Ибо, хотя мне нравилось думать иначе, я вовсе не был этаким добродушным любителем удовольствий, прямой противоположностью холодному и жестокому полковнику Джоллу. Я был олицетворением лжи, которой Империя тешит себя, когда в небе ни тучки, а он — та правда, которую заявляет Империя, едва подуют грозные ветра. Я и он — две ипостаси имперского правления, не более того. Но в отличие от Джолла я бездействовал: затерянная в глуши граница, тихий городок, пыльная жара лета, тележки с абрикосами, долгие сиесты, обленившийся гарнизон, гуси и утки, что из года в год то прилетают, то улетают, то взмывают ввысь, то опускаются на ослепительную неподвижную гладь озера — вот и все, что представало моему взору, и я говорил себе: «Потерпи, скоро он уедет, скоро вернется покой: наши сиесты станут еще длиннее, сабли еще больше пожелтеют от ржавчины, дозорный начнет тайком убегать с башни, чтобы ночевать с женой; кирпичный постамент под нашей мортирой обветшает и развалится, среди его обломков будут сновать ящерицы, а из жерла пушек будут вылетать совы; линия, обозначающая на имперских картах нашу границу, выцветет, потеряет четкость — и в конце концов нас благополучно забудут». Обольщаясь этими надеждами, я в очередной раз свернул не туда и выбрал дорогу, которая казалась верной, а на деле завела меня в самое сердце лабиринта.

И опять я во сне двигаюсь к ней по заснеженной площади. Вначале просто иду. Но затем ветер, набрав силу, вздувает мой плащ, как парус, я растопыриваю руки и мчусь вперед в облаке вихрящегося снега. Ноги не касаются земли, лечу все быстрее и с высоты резко устремляюсь вниз, на одинокую фигурку в центре площади. «Если она сейчас не обернется, то не успеет отскочить!» — думаю я. Открываю рот, чтобы криком предупредить ее об опасности. Тихий скулящий вой, едва достигнув моих ушей, обрывается — ветер уносит его в небо, как клочок бумаги. Я вот-вот упаду на нее: готовясь к неизбежному столкновению, сжимаюсь, но она вдруг оборачивается. В оставшийся короткий миг вижу ее лицо, по-детски чистое, дышащее здоровьем, сияющее улыбкой; во взгляде ни тени тревоги. Мы сталкиваемся: ударяюсь животом о ее голову и, подхваченный ветром, тут же отлетаю прочь. Этот удар словно невесомое прикосновение бабочки. Облегченно вздыхаю, меня переполняет радость. «Выходит, зря я так за нее беспокоился!» — думаю я. Оглядываюсь, хочу снова ее увидеть, но все поглотила снежная белизна.
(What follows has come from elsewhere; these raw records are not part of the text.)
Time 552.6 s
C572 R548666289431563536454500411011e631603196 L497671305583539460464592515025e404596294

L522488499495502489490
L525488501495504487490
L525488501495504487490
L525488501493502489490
Мокрые поцелуи обслюнявили мне рот. Плююсь, трясу головой и открываю глаза. Собака, только что лизавшая меня в губы, пятится и виляет хвостом. Сквозь циновку в хижину просачивается свет. Выползаю за порог. Заря окрасила небо и воду в одинаковый нежно-розовый цвет. Озеро, где я уже привык каждое утро видеть тупоносые рыбацкие лодки — пусто. И лагерь, посреди которого я сейчас стою, тоже пуст.

Плотнее закутываюсь в плащ и, пройдя мимо главных ворот — они еще закрыты, — дохожу до северо-западной башни, где почему-то не вижу ни одного дозорного; затем поворачиваю назад, к озеру, и, срезая дорогу, иду через примыкающие к дамбе поля.

Из-под ног выскакивает заяц и, петляя, убегает прочь. Провожаю его взглядом, пока, сделав широкий круг, он не скрывается за спелой пшеницей.

Впереди, ярдах в пятидесяти от меня, посреди тропинки писает маленький мальчик. Косясь краешком глаза в мою сторону, он сосредоточенно следит за дугой своей струйки и выгибает спину, чтобы последним усилием брызнуть как можно дальше. Затем, не успел еще его золотистый след рассыпаться в воздухе, мальчик внезапно исчезает — мелькнувшая в зелени смуглая рука утянула его в камыши.

Я останавливаюсь там, где миг назад стоял он. Но вижу лишь колыхающиеся верхушки камышей, сквозь которые блестит солнце, ослепительный шар, всплывший еще только до половины.

— Можете выходить, — говорю я почти шепотом. — Вам нечего бояться. — Замечаю, что вьюрки облетают камыши стороной. Я уверен, что меня слышат, по меньшей мере, тридцать пар ушей.

Поворачиваюсь и иду обратно, к городу.

Ворота открыты. Вооруженные до зубов солдаты прочесывают рыбачий лагерь. Вместе с ними от лачуги к лачуге бегает разбудившая меня собака: хвост трубой, язык высунут, уши насторожены.

Один из солдат поддевает перекладину, на которую повесили вялиться связки выпотрошенной, подсоленной рыбы. Скрипнув, перекладина грохается на землю.

— Не смейте! — кричу я и убыстряю шаг. Лица некоторых солдат мне знакомы, я запомнил их с той поры, когда меня целыми днями мучали во дворе.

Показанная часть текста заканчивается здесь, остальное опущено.